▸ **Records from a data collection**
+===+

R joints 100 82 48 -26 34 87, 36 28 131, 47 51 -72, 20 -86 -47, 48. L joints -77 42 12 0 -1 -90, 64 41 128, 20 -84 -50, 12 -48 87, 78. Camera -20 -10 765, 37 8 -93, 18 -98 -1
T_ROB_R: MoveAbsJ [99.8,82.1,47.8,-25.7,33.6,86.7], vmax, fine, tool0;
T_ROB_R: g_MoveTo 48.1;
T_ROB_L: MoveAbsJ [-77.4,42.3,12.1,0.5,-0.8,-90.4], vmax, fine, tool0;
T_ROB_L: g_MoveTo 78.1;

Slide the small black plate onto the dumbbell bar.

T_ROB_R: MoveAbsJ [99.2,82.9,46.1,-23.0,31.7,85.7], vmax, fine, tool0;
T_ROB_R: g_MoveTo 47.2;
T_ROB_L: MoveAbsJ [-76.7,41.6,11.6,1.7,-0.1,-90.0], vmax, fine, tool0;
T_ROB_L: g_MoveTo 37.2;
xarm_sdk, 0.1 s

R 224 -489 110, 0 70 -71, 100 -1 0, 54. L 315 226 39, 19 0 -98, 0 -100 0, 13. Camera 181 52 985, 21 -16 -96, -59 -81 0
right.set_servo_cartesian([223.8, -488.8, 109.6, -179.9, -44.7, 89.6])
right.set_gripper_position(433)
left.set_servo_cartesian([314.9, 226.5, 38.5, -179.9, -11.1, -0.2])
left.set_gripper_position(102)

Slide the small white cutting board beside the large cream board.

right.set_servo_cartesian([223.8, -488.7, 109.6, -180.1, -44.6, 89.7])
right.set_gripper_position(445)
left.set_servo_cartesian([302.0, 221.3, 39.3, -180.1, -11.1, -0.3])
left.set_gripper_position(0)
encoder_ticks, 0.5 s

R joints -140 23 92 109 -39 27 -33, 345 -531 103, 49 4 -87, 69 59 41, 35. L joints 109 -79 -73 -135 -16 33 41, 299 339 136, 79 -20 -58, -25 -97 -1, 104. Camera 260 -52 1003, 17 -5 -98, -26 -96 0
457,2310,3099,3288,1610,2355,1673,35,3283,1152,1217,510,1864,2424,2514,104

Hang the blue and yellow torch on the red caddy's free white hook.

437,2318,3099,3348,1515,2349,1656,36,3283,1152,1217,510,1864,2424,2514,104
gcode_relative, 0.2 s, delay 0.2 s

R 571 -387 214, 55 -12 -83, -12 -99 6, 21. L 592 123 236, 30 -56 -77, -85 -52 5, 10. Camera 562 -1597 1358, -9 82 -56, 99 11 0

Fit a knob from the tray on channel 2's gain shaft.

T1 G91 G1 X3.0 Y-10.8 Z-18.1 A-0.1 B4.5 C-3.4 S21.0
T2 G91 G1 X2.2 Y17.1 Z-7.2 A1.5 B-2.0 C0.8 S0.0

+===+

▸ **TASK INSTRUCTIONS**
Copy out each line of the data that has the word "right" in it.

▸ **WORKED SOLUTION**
right.set_servo_cartesian([223.8, -488.8, 109.6, -179.9, -44.7, 89.6])
right.set_gripper_position(433)
right.set_servo_cartesian([223.8, -488.7, 109.6, -180.1, -44.6, 89.7])
right.set_gripper_position(445)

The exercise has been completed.